Hideo Nakata’s Ringu (1998) remains one of the most popular and enduring films of the J-horror genre. The idea of a cursed videotape might seem quaint in these days of viral videos and creepy memes (looking at you, Momo), but Ringu and its vengeful wraith Sadako is still damn scary. For the opening film of Fantasia 2019, Nakata returns to the franchise he made popular with Sadako, a reconfiguring and updated sequel to the original Ringu concept, and the first Ring film Nakata has directed since 2005.
Sadako opens with a fire, as a young girl (Himeka Himejima) trapped in a closet is nearly incinerated by her mother, who believes her to be the reincarnation of the wraith Sadako. The girl winds up in a mental hospital, where she’s nursed by Mayu (Elaiza Ikeda), a young doctor. Meanwhile, Mayu’s brother, Kazuma (Hiroya Shimizu), a wannabe YouTube sensation, has decided to up the ante of his streaming site by filming a video inside the burned-out apartment building where the girl was nearly killed. When Kazuma vanishes and the video he made is deleted, Mayu scours the internet for a copy of the video and clues to her brother’s disappearance.

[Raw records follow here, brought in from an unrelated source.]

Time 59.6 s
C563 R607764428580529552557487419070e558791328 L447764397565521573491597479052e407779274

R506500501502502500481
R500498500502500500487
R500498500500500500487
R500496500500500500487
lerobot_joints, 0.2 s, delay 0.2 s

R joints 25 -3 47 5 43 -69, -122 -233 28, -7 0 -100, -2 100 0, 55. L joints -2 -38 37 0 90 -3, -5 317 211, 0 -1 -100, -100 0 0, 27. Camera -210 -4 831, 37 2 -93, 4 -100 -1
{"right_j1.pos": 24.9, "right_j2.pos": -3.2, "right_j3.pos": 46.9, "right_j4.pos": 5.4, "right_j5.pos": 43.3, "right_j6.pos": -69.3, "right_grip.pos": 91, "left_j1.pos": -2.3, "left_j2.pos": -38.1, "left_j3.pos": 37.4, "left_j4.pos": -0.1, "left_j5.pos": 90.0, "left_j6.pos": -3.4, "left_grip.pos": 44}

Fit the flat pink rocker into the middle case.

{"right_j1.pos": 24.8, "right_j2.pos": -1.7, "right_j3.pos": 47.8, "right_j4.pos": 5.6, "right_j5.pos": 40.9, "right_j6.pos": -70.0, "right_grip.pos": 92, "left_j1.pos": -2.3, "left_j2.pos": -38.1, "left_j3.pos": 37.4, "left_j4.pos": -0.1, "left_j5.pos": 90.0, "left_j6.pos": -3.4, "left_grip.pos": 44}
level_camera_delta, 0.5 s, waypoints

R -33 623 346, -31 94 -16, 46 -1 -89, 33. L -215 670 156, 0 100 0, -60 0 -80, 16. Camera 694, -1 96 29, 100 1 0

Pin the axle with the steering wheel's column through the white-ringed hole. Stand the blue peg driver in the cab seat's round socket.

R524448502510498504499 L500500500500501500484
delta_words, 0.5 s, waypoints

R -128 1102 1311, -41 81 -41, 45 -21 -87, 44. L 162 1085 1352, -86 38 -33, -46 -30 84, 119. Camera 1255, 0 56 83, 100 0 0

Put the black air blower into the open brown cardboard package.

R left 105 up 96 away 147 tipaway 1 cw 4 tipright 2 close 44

Sadako hits all of the needed beats for a decent J-horror film, developing the Ringu mythos outside of the confines of the original films. It doesn’t skimp on the scares, at least in the beginning: the film opens with a clear delineation of the stakes, with the girl, who may or may not be a Sadako reincarnation, facing isolation and hatred before her mother attempts to kill her. Her story provides the focus for the first part of the film, as police officers and hospital doctors attempt to piece together what happened in that apartment and where the girl even came from. the second plot strand of the viral video is less well-developed, though, and Sadako sacrifices some of the more interesting facets that a YouTube iteration of the curse presents. As Mayu searches for her brother’s final video, the tension lies in what it will mean when she discovers it. Here, Sadako drops the ball, relying instead on some fairly worn and even hokey tropes that fail to summon the same kind of terror, or even a facsimile, of the original film.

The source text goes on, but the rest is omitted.